Effect of Underloads on Plasticity-Induced Crack Closure: A Numerical Analysis

[+] Author and Article Information
F. V. Antunes

CEMMPRE, Department of Mechanical Engineering,
University of Coimbra Rua Luís Reis Santos,
Pinhal de Marrocos,
3030-788 Coimbra, Portugal
e-mail: fernando.ventura@dem.uc.pt

L. Paiva

CEMMPRE, Department of Mechanical Engineering,
University of Coimbra Rua Luís Reis Santos,
Pinhal de Marrocos,
3030-788 Coimbra, Portugal
e-mail: lribeiropaiva@gmail.com

R. Branco

CEMMPRE, Department of Mechanical Engineering,
Polytechnic Institute of Coimbra,
3030-129 Coimbra, Portugal
e-mail: ricardo.branco@dem.uc.pt

L. P. Borrego

CEMMPRE, Department of Mechanical Engineering,
Polytechnic Institute of Coimbra,
3030-129 Coimbra, Portugal
e-mail: borrego@isec.pt

1Corresponding author.

Contributed by the Materials Division of ASME for publication in the Journal of Engineering Materials and Technology. Manuscript received May 10, 2017; final manuscript received February 12, 2019; published online March 11, 2019. Assoc. Editor: Antonios Kontsos.

J. Eng. Mater. Technol 141(3), 031008 (Mar 11, 2019) (11 pages) Paper No: MATS-17-1133; doi: 10.1115/1.4042865 History: Received May 10, 2017; Accepted February 12, 2019

The effect of underloads is mostly quantified by the averaged effect on the fatigue crack growth rate, and the transient behavior is rarely investigated. The objective of this paper is to study the mechanisms behind the effect of underloads, periodic underloads, and underloads combined with overloads. A single underload smashes the material around the crack tip, producing a depression on crack flank and a local reduction of contact forces at the minimum load. The reduction of plastic elongation behind the crack tip has an immediate effect on crack opening level, which rapidly disappears with crack propagation. The smashing associated with the compressive force occurs mainly behind the crack tip position where the underload was applied. The effect of the underload is intimately linked to reversed plastic deformation, which explains its enhanced effect for kinematic hardening.
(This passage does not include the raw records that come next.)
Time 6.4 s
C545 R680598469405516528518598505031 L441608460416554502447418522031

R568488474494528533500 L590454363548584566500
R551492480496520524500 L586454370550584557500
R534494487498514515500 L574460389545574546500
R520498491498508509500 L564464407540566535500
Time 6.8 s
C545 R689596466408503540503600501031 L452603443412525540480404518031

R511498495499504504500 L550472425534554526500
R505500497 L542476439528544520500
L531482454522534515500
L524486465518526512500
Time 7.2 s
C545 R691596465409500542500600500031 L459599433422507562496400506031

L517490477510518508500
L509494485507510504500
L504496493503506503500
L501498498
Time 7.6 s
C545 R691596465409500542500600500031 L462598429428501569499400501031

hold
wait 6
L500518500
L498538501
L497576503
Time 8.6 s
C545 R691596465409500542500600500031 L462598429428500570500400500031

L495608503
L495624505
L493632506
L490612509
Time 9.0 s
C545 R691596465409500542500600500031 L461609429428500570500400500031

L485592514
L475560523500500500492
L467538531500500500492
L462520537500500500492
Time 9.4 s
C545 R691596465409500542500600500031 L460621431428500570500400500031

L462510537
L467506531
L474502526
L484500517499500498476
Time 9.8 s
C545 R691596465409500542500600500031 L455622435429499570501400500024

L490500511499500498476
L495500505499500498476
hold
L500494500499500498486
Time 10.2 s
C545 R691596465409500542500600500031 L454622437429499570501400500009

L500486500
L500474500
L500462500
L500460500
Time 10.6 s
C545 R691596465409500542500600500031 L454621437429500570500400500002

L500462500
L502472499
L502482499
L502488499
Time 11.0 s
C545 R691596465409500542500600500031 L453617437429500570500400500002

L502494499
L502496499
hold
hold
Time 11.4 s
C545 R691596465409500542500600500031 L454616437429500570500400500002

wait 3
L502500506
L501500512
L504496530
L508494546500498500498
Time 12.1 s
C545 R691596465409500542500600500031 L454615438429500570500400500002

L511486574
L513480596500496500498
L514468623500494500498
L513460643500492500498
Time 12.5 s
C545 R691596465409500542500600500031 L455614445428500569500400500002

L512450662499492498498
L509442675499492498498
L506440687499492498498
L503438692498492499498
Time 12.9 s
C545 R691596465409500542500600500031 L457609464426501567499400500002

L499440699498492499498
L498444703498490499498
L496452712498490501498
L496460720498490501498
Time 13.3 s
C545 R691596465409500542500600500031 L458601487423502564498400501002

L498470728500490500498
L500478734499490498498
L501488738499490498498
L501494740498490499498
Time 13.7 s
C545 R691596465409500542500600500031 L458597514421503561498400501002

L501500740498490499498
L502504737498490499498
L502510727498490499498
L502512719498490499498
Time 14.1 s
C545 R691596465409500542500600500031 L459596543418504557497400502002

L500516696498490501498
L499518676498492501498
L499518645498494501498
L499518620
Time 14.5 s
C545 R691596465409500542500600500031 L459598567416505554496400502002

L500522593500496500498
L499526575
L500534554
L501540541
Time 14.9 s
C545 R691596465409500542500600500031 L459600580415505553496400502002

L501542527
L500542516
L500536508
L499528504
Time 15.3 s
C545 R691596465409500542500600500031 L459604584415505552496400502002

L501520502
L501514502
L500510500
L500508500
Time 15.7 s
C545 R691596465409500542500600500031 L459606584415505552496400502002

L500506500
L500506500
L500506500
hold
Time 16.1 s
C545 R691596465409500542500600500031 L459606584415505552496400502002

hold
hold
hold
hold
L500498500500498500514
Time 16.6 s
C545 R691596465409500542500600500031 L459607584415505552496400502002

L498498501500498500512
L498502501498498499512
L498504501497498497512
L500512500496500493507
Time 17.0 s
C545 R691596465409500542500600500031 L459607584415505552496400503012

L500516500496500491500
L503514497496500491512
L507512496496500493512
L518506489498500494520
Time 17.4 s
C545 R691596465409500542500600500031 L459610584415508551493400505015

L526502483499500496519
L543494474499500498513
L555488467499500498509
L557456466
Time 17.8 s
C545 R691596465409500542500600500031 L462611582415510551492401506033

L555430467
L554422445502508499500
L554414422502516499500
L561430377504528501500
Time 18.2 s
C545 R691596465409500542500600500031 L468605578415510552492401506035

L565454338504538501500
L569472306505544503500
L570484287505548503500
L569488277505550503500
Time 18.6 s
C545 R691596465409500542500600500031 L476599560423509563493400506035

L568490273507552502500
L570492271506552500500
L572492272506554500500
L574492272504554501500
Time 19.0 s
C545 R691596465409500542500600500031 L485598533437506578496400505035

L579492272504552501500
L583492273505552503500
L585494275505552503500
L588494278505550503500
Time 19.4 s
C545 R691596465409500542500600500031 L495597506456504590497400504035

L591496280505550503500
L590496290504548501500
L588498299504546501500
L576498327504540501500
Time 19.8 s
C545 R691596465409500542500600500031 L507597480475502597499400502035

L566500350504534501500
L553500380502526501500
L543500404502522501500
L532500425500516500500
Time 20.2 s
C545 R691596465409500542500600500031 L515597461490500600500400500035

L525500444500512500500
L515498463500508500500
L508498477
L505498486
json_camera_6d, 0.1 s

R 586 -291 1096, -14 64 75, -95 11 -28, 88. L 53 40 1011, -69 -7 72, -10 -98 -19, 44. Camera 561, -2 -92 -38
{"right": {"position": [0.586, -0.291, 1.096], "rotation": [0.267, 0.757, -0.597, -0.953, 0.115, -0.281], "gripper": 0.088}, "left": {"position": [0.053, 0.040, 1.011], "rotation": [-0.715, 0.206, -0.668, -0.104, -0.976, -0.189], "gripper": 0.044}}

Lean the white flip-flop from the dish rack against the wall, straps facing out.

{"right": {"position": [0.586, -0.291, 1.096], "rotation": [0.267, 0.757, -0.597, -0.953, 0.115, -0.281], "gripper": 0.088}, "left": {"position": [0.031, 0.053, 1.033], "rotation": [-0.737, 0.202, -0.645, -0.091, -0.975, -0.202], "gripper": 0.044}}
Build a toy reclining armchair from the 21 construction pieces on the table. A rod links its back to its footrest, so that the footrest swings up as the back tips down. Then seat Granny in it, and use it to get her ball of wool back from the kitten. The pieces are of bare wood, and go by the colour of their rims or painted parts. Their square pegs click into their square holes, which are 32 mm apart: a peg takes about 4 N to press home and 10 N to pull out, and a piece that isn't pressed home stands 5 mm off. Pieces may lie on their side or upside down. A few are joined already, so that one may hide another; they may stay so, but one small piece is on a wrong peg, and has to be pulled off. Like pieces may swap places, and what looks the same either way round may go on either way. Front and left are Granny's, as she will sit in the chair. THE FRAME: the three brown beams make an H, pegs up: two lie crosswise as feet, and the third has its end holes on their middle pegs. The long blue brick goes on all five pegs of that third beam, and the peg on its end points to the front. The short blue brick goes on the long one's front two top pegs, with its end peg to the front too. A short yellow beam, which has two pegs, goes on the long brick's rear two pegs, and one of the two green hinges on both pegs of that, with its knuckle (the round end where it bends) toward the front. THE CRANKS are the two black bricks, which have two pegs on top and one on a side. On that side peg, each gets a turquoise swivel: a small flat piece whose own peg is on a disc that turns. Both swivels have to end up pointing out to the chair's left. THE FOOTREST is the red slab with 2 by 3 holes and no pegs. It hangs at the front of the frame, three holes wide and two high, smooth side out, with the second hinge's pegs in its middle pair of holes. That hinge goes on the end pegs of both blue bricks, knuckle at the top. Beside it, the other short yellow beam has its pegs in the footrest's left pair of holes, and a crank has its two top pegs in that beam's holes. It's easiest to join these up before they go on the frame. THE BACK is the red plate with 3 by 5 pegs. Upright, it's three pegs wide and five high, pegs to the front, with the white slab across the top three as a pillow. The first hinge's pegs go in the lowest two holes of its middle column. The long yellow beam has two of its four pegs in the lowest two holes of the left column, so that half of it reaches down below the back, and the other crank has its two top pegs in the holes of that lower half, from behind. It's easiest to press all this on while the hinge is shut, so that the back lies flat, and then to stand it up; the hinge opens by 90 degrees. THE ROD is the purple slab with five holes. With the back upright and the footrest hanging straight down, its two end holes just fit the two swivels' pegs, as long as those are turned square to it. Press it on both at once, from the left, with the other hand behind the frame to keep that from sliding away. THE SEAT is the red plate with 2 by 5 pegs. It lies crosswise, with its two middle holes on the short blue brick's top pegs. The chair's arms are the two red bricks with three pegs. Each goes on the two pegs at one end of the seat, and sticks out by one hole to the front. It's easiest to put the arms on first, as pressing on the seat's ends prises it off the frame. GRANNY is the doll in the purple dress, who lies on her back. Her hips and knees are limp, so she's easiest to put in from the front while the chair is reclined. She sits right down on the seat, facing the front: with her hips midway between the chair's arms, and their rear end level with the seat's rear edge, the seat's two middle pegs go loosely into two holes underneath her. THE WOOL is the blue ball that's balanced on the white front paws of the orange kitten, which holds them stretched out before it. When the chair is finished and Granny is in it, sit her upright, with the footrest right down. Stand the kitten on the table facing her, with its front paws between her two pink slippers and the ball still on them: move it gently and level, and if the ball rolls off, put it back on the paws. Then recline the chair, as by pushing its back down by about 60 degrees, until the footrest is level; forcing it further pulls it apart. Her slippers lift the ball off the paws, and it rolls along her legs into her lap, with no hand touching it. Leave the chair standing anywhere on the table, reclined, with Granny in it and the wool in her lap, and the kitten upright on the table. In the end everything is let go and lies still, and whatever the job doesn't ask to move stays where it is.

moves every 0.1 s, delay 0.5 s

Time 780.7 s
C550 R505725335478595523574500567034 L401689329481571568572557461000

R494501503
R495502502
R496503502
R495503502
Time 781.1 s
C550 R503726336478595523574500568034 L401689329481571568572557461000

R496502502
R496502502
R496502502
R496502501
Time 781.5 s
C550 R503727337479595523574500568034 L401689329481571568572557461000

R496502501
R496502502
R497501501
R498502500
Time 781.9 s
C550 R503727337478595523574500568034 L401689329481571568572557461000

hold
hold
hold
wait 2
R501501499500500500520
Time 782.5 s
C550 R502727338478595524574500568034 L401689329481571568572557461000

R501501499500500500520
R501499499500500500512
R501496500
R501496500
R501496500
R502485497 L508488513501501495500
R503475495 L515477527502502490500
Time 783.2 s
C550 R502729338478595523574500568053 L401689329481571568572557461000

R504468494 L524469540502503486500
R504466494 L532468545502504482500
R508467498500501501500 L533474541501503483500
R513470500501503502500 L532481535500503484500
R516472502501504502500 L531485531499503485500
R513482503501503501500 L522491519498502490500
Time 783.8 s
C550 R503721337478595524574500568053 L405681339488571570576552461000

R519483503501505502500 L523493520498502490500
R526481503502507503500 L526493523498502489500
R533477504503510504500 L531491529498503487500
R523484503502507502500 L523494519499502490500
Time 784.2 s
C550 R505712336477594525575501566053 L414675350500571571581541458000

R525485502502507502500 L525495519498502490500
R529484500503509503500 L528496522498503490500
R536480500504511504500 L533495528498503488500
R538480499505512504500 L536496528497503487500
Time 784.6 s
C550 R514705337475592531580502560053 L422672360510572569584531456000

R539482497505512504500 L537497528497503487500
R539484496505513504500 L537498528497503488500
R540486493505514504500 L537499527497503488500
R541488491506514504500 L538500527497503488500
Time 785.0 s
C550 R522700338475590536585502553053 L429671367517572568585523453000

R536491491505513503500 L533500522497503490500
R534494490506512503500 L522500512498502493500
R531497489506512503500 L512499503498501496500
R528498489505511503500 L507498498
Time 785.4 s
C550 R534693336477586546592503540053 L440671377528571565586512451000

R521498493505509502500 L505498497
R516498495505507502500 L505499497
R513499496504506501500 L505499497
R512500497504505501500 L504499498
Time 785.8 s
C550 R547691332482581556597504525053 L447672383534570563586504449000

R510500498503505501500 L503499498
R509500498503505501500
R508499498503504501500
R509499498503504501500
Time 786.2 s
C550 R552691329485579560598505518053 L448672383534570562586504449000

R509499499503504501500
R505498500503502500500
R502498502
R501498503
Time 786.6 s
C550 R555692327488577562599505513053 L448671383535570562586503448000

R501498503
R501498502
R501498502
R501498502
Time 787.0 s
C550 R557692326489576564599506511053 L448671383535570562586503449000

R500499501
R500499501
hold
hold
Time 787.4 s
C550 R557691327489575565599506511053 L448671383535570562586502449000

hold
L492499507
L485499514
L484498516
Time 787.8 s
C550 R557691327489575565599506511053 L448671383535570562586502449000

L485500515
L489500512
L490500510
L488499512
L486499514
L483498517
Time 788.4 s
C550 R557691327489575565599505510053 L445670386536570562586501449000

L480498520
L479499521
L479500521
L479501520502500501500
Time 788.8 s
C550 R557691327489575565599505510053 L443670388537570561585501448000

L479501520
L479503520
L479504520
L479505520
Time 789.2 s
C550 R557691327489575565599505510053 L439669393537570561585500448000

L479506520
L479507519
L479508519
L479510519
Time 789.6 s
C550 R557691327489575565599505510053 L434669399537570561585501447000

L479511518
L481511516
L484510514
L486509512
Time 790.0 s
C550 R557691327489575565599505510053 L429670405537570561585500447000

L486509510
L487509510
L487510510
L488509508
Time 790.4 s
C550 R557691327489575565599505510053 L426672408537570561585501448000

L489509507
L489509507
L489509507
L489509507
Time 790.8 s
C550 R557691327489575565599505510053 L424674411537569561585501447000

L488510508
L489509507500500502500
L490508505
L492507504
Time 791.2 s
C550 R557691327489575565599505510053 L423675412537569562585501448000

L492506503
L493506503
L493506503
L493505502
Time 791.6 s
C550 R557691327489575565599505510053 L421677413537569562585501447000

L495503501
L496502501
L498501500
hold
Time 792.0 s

The decrease of load below the minimum baseline load is the main loading parameter. The application of periodic underloads extends the effect of a single underload. The effect of the underload is enhanced by the presence of obstacles in the form of residual plastic deformation, which explains the great effect of underloads applied after overloads.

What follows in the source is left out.